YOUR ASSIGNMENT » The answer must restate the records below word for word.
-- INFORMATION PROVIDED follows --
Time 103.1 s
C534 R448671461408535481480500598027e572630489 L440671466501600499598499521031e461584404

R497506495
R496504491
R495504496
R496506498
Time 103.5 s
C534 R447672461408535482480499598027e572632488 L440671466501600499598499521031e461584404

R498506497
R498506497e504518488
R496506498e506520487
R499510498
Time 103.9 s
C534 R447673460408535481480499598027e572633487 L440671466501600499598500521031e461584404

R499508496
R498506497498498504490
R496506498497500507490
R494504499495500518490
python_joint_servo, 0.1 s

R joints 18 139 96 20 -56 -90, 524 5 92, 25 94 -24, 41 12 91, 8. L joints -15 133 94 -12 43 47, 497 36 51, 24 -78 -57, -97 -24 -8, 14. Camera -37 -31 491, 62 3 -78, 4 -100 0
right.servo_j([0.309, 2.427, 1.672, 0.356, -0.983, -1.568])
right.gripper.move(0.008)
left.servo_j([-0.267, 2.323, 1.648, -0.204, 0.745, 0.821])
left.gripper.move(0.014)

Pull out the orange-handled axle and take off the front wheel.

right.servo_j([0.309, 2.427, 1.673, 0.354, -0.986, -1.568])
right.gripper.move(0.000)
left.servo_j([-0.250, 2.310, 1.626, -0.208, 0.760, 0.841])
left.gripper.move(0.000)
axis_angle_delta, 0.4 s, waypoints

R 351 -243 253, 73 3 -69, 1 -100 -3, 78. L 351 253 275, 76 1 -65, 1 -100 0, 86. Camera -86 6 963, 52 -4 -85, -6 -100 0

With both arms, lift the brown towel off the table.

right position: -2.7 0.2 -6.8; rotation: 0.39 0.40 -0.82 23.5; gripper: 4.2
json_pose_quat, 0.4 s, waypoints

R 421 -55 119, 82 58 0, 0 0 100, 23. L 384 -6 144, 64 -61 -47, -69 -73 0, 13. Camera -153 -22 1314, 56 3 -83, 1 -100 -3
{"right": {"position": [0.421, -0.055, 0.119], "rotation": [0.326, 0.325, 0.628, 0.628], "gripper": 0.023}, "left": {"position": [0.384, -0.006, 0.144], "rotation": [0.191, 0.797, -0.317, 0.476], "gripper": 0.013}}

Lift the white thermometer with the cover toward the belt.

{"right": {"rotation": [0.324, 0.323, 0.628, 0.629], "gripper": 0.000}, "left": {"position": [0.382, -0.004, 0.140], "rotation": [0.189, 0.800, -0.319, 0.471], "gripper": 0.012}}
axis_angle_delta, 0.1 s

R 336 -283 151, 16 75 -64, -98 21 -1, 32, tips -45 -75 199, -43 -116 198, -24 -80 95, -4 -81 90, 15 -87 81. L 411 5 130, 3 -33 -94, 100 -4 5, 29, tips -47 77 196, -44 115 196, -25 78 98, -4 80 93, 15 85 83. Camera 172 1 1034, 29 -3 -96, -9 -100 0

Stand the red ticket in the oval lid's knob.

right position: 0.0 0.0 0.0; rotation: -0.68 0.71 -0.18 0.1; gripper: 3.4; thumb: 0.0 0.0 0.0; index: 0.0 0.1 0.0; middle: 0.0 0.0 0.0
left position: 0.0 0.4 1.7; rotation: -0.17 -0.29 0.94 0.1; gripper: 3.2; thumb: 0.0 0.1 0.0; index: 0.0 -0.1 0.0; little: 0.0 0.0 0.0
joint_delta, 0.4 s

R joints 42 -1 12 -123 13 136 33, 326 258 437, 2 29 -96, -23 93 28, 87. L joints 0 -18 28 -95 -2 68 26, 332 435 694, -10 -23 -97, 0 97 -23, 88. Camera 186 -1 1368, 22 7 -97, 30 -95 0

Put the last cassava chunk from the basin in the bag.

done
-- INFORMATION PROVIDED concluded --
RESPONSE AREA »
Time 103.1 s
C534 R448671461408535481480500598027e572630489 L440671466501600499598499521031e461584404

R497506495
R496504491
R495504496
R496506498
Time 103.5 s
C534 R447672461408535482480499598027e572632488 L440671466501600499598499521031e461584404

R498506497
R498506497e504518488
R496506498e506520487
R499510498
Time 103.9 s
C534 R447673460408535481480499598027e572633487 L440671466501600499598500521031e461584404

R499508496
R498506497498498504490
R496506498497500507490
R494504499495500518490
python_joint_servo, 0.1 s

R joints 18 139 96 20 -56 -90, 524 5 92, 25 94 -24, 41 12 91, 8. L joints -15 133 94 -12 43 47, 497 36 51, 24 -78 -57, -97 -24 -8, 14. Camera -37 -31 491, 62 3 -78, 4 -100 0
right.servo_j([0.309, 2.427, 1.672, 0.356, -0.983, -1.568])
right.gripper.move(0.008)
left.servo_j([-0.267, 2.323, 1.648, -0.204, 0.745, 0.821])
left.gripper.move(0.014)

Pull out the orange-handled axle and take off the front wheel.

right.servo_j([0.309, 2.427, 1.673, 0.354, -0.986, -1.568])
right.gripper.move(0.000)
left.servo_j([-0.250, 2.310, 1.626, -0.208, 0.760, 0.841])
left.gripper.move(0.000)
axis_angle_delta, 0.4 s, waypoints

R 351 -243 253, 73 3 -69, 1 -100 -3, 78. L 351 253 275, 76 1 -65, 1 -100 0, 86. Camera -86 6 963, 52 -4 -85, -6 -100 0

With both arms, lift the brown towel off the table.

right position: -2.7 0.2 -6.8; rotation: 0.39 0.40 -0.82 23.5; gripper: 4.2
json_pose_quat, 0.4 s, waypoints

R 421 -55 119, 82 58 0, 0 0 100, 23. L 384 -6 144, 64 -61 -47, -69 -73 0, 13. Camera -153 -22 1314, 56 3 -83, 1 -100 -3
{"right": {"position": [0.421, -0.055, 0.119], "rotation": [0.326, 0.325, 0.628, 0.628], "gripper": 0.023}, "left": {"position": [0.384, -0.006, 0.144], "rotation": [0.191, 0.797, -0.317, 0.476], "gripper": 0.013}}

Lift the white thermometer with the cover toward the belt.

{"right": {"rotation": [0.324, 0.323, 0.628, 0.629], "gripper": 0.000}, "left": {"position": [0.382, -0.004, 0.140], "rotation": [0.189, 0.800, -0.319, 0.471], "gripper": 0.012}}
axis_angle_delta, 0.1 s

R 336 -283 151, 16 75 -64, -98 21 -1, 32, tips -45 -75 199, -43 -116 198, -24 -80 95, -4 -81 90, 15 -87 81. L 411 5 130, 3 -33 -94, 100 -4 5, 29, tips -47 77 196, -44 115 196, -25 78 98, -4 80 93, 15 85 83. Camera 172 1 1034, 29 -3 -96, -9 -100 0

Stand the red ticket in the oval lid's knob.

right position: 0.0 0.0 0.0; rotation: -0.68 0.71 -0.18 0.1; gripper: 3.4; thumb: 0.0 0.0 0.0; index: 0.0 0.1 0.0; middle: 0.0 0.0 0.0
left position: 0.0 0.4 1.7; rotation: -0.17 -0.29 0.94 0.1; gripper: 3.2; thumb: 0.0 0.1 0.0; index: 0.0 -0.1 0.0; little: 0.0 0.0 0.0
joint_delta, 0.4 s

R joints 42 -1 12 -123 13 136 33, 326 258 437, 2 29 -96, -23 93 28, 87. L joints 0 -18 28 -95 -2 68 26, 332 435 694, -10 -23 -97, 0 97 -23, 88. Camera 186 -1 1368, 22 7 -97, 30 -95 0

Put the last cassava chunk from the basin in the bag.

done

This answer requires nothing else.